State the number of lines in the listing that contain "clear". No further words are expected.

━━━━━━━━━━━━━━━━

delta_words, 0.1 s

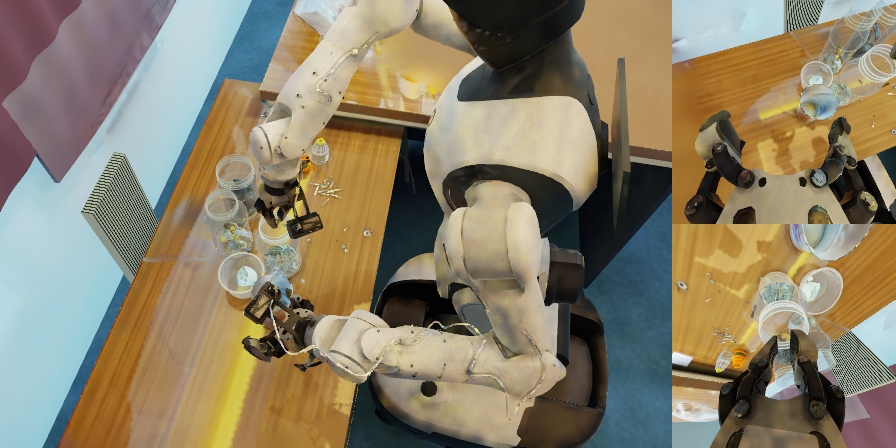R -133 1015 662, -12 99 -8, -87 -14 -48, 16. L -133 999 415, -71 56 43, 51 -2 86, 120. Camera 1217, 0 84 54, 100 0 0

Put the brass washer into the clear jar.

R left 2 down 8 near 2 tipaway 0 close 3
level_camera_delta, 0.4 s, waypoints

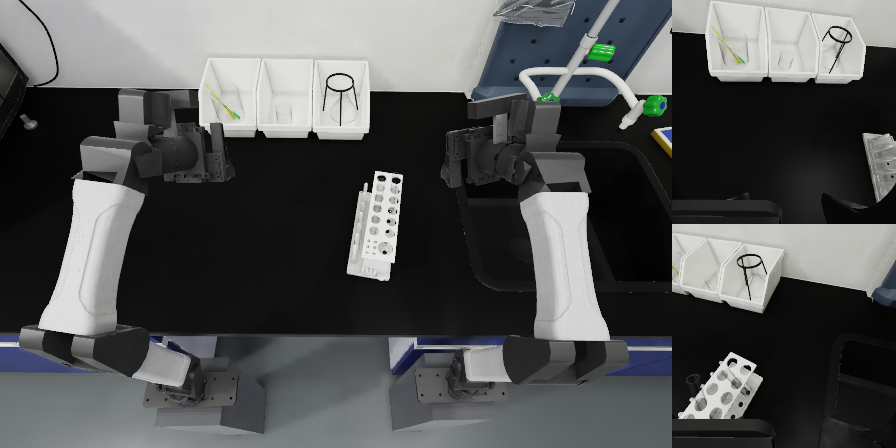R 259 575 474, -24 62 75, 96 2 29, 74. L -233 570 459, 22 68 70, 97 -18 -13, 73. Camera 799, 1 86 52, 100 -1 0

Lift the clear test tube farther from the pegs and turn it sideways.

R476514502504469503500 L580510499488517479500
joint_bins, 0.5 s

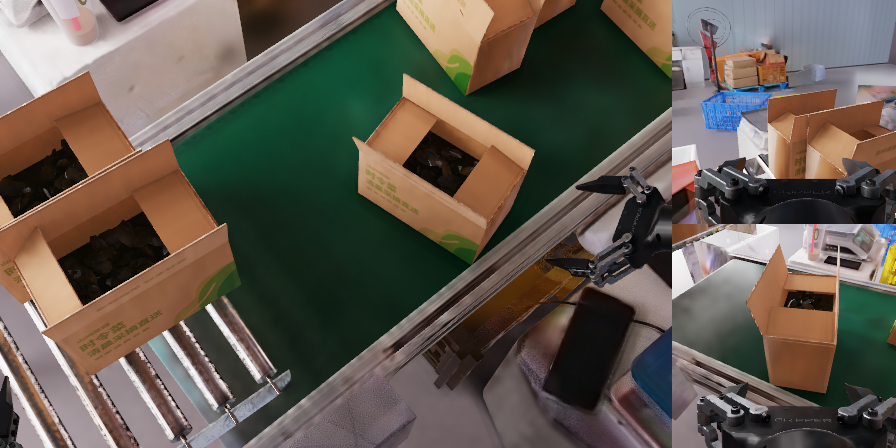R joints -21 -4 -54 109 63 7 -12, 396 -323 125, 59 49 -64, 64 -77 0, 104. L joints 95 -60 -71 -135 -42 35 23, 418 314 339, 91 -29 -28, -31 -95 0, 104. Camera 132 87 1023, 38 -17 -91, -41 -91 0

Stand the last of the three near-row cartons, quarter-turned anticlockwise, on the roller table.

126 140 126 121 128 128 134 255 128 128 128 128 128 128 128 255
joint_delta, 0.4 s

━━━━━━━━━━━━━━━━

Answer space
2